Shanxi Datong a tertiary hospital doctors exposed themselves to receive more than 500,000 kickbacks, doctors take kickbacks common?

If as a doctor, I don't agree with the various reasons and excuses given in some of the answers for doctors taking kickbacks.

Taking kickbacks is a crime in itself, and just because there are more people taking kickbacks doesn't make it legal, and just because a doctor's income isn't proportional to his or her effort doesn't make it reasonable.

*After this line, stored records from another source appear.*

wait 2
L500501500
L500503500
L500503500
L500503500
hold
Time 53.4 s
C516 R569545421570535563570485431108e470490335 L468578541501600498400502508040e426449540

But if you ask me if I would take kickbacks? The answer is yes. Because the cost of breaking the law is too low, the drug dealers are too sincere in their intentions, and their own income is too small.? I won't give any reason or excuse for breaking the law, but sorry, I have a family to feed.?

Unethical behavior is inherently immoral, it doesn't become ethical just because you have to feed your family. Behavior we can understand, after all no one has a problem with money, but being condemned for being immoral you have to suffer. In fact the best way to wash your hands of this unethical behavior is to shift the consequences of this unethical behavior from the patients to the drug dealers, like the supermarkets squeezing the suppliers to the benefit of the people, this is the way to go.

Personally, I think the best way to do this is to raise doctors' salaries, something like ? high pay for low pay? and at the same time the separation of medicine. Of course, doing both is just minimizing kickbacks, while keeping doctors from using drugs for kickbacks. As long as patients need medication, the kickbacks will always be there, it's just a matter of how much or how little, because no one is going to mess with money.

There are also netizens who say, "Doctors around me will refer patients to drugs that are different in price but close in efficacy, so the choice is on the patient's side. As for the drugs themselves, the higher the price, the better the efficacy must be, there is no doubt about it. If the efficacy of a 100-dollar box of medicine is exactly the same as that of a 10-dollar box of medicine, the 100-dollar box of medicine will definitely be eliminated by the market economy. But this thing is really hard to say, for each individual, the effect of each drug will be different, such as diarrhea, basically only haloperidol is effective, but you also know that this kind of drug because it is too cheap has basically extinct. And that's if the patient has it in his or her mind. More often than not, for some other conditions, every word the doctor says is extremely important, and the patient has no ability to differentiate between the drugs the doctor dispenses. I don't disagree with you when you say that expensive medicines work well in general, but what about quantity? Should you dispense one box or two boxes of a certain drug? This is all up to the doctor.